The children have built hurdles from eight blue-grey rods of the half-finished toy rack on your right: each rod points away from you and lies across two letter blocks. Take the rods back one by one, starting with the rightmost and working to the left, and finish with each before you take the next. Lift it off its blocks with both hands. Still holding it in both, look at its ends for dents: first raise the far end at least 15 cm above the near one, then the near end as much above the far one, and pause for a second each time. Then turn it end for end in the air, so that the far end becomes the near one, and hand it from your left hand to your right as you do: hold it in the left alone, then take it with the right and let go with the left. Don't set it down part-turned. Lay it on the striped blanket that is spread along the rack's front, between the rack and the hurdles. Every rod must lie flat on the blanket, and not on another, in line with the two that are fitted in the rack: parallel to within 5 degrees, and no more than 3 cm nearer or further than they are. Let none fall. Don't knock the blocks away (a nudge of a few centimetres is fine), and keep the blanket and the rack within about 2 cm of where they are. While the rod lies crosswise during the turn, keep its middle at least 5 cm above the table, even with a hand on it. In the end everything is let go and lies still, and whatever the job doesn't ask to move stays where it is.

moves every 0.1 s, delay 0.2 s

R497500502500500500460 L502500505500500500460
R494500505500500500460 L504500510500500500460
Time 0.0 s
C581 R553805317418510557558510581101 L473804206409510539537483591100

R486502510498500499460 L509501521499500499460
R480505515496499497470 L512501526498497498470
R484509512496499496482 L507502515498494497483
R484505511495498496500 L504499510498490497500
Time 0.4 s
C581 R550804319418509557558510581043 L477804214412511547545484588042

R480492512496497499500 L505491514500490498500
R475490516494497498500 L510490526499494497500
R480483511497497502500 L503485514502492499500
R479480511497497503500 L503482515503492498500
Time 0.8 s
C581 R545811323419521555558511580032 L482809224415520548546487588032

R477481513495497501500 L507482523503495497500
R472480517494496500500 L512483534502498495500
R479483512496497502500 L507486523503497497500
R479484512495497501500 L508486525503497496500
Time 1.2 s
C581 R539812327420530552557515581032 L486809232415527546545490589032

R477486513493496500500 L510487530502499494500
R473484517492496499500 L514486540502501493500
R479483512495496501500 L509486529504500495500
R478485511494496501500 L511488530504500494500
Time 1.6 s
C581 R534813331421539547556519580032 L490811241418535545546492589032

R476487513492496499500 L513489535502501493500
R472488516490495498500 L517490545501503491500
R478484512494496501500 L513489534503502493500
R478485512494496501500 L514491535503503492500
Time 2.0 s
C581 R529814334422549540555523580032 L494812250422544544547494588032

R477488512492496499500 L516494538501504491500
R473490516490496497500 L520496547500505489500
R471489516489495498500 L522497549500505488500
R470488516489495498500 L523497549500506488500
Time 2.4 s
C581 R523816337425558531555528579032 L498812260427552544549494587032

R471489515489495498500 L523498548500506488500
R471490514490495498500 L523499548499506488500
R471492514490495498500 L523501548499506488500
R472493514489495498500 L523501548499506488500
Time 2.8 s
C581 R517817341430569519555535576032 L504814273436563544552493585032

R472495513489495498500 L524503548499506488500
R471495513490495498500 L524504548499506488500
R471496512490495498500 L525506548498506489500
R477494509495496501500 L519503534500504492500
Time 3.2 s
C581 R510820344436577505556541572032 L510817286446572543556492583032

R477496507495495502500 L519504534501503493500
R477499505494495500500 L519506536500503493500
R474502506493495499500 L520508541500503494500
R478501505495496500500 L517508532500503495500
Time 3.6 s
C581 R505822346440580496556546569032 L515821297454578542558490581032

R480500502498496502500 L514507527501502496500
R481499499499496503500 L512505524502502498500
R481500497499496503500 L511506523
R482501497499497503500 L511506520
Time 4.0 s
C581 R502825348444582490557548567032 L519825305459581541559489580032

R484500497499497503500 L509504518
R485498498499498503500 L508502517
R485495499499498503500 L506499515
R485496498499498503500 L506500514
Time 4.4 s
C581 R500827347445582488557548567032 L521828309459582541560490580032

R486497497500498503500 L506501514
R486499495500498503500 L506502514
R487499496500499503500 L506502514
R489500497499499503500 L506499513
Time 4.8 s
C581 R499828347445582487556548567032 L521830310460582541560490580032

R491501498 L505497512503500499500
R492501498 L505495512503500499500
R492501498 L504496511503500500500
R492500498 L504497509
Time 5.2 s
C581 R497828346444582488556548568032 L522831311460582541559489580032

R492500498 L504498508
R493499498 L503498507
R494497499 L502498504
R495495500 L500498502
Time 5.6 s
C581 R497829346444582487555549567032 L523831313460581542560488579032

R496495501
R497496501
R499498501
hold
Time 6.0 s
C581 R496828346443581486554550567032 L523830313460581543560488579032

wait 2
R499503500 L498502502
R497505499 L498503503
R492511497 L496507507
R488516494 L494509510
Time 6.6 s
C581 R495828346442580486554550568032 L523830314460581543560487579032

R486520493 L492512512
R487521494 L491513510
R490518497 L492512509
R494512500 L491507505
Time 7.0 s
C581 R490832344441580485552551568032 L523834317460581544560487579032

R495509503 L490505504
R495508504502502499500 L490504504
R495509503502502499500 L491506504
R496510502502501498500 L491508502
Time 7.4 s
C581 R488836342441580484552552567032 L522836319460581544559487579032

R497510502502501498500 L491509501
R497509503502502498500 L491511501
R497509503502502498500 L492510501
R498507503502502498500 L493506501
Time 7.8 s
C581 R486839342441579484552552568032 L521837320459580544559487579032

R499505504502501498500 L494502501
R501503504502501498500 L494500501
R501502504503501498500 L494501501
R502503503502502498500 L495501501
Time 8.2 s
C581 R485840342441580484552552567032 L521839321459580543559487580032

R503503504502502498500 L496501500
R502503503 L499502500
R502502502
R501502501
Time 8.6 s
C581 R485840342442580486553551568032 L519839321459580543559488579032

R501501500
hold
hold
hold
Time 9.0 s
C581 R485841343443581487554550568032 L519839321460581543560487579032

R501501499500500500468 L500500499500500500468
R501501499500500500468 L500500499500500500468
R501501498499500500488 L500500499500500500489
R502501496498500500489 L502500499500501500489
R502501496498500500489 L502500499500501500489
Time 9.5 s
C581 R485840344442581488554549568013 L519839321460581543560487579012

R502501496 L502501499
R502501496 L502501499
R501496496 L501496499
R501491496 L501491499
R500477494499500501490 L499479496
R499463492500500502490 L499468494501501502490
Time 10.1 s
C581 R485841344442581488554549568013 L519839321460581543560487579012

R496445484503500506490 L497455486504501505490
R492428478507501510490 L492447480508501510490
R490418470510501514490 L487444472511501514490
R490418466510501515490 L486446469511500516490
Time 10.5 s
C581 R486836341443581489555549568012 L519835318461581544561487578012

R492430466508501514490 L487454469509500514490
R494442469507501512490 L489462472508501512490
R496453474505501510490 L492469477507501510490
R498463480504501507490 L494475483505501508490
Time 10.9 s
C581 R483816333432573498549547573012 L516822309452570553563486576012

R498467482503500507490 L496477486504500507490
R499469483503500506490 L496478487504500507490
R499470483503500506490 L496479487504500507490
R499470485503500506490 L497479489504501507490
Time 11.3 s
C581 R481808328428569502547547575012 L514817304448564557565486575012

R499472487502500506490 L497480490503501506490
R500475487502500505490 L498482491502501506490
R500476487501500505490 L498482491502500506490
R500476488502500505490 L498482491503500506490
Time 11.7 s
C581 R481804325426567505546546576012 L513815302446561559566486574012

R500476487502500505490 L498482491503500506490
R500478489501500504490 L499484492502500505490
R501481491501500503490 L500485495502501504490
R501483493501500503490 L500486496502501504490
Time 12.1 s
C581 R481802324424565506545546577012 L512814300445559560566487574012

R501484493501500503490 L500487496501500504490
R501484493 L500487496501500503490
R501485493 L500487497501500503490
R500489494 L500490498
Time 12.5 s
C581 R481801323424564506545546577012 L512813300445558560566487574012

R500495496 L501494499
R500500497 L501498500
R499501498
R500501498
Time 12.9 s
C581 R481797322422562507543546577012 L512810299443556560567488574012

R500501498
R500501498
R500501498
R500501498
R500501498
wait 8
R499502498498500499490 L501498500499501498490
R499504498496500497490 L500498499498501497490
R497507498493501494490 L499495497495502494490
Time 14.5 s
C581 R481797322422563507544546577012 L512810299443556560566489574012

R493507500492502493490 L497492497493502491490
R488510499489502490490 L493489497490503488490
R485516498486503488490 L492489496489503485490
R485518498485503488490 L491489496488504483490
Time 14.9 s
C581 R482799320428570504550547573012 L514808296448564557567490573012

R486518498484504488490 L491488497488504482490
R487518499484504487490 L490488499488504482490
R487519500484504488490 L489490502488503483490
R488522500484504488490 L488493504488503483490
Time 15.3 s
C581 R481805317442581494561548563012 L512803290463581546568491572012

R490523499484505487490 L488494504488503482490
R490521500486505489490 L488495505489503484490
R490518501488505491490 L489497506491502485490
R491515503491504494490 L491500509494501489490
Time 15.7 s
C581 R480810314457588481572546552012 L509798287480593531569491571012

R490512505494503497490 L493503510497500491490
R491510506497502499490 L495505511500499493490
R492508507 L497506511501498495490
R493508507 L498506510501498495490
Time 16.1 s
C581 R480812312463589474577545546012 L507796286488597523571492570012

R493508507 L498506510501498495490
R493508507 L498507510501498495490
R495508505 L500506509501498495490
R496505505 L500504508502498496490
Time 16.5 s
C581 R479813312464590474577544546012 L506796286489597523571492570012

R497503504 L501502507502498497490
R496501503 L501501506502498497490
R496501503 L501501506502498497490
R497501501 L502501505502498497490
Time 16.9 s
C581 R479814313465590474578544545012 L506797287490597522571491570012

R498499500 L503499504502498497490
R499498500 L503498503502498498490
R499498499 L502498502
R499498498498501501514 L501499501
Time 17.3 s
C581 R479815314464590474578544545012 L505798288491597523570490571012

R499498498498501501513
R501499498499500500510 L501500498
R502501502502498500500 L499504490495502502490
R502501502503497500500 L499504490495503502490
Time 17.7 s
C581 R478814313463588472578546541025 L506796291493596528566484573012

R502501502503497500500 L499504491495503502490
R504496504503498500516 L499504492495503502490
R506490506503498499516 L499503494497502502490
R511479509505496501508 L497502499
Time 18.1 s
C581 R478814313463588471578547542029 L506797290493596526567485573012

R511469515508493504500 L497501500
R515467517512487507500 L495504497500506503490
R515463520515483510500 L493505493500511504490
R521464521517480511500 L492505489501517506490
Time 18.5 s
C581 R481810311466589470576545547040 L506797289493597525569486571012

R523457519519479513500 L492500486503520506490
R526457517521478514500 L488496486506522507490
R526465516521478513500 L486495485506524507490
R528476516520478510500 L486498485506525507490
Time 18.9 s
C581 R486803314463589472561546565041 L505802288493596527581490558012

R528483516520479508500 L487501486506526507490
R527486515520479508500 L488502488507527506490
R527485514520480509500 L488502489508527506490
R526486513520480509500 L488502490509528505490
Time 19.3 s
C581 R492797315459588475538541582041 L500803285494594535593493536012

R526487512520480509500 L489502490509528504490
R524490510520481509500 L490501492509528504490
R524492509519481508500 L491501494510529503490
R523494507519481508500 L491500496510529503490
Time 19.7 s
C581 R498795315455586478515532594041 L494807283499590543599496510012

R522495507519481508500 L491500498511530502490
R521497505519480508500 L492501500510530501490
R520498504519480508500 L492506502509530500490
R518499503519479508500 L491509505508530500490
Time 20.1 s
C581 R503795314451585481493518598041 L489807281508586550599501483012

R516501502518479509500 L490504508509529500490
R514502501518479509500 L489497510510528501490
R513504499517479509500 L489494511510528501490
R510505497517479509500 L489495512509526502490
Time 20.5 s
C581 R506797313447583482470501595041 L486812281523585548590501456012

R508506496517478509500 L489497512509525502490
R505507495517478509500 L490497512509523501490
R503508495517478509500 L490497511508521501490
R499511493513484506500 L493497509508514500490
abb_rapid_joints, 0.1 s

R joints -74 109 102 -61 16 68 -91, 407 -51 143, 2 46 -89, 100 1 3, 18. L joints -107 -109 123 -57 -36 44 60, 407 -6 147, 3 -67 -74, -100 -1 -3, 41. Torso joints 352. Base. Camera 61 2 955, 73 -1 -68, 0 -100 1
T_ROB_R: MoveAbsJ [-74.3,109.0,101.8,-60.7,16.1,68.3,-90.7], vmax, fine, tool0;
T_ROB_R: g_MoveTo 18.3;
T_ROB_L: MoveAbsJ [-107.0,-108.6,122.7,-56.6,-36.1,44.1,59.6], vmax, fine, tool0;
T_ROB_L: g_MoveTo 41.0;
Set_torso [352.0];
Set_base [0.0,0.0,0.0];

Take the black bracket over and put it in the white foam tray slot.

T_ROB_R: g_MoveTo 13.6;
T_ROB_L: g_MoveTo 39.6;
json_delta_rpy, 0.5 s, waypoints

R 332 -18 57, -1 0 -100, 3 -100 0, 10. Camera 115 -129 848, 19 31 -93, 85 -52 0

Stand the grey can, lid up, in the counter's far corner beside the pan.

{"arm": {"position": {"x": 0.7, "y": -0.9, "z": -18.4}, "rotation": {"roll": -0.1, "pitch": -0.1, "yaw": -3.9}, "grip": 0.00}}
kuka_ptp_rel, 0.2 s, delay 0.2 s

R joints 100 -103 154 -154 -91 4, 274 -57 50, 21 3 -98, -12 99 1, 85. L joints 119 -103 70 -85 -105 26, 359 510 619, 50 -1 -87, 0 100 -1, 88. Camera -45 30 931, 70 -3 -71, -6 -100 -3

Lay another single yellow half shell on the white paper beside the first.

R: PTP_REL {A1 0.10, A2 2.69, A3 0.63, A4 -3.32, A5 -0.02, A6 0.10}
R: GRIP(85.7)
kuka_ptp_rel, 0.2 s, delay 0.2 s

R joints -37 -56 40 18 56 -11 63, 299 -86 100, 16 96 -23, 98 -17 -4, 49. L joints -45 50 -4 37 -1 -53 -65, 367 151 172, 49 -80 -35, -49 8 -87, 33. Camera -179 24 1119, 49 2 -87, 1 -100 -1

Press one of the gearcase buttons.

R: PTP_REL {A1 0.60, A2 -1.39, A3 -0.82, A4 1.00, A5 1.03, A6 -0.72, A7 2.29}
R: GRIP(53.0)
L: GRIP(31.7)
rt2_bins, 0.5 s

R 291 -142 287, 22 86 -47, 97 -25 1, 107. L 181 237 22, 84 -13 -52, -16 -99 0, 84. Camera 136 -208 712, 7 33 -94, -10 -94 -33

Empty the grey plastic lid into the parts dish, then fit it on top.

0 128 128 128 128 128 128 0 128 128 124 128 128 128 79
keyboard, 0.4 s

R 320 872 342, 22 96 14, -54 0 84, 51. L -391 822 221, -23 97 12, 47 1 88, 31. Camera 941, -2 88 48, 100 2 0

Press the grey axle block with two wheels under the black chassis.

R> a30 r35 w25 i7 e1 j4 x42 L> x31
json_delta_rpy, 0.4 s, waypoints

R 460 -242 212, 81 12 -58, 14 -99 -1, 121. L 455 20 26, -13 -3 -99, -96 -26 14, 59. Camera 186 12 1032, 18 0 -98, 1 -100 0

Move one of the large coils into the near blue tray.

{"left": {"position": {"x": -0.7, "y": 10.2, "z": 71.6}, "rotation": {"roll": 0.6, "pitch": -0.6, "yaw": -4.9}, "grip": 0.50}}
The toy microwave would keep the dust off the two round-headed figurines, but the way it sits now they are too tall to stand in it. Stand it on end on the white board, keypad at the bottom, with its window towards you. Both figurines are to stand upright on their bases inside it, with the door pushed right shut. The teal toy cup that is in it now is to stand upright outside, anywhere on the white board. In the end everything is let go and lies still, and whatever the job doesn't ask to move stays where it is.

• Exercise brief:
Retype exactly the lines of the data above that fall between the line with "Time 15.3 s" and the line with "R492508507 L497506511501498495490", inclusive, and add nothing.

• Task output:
Time 15.3 s
C581 R481805317442581494561548563012 L512803290463581546568491572012

R490523499484505487490 L488494504488503482490
R490521500486505489490 L488495505489503484490
R490518501488505491490 L489497506491502485490
R491515503491504494490 L491500509494501489490
Time 15.7 s
C581 R480810314457588481572546552012 L509798287480593531569491571012

R490512505494503497490 L493503510497500491490
R491510506497502499490 L495505511500499493490
R492508507 L497506511501498495490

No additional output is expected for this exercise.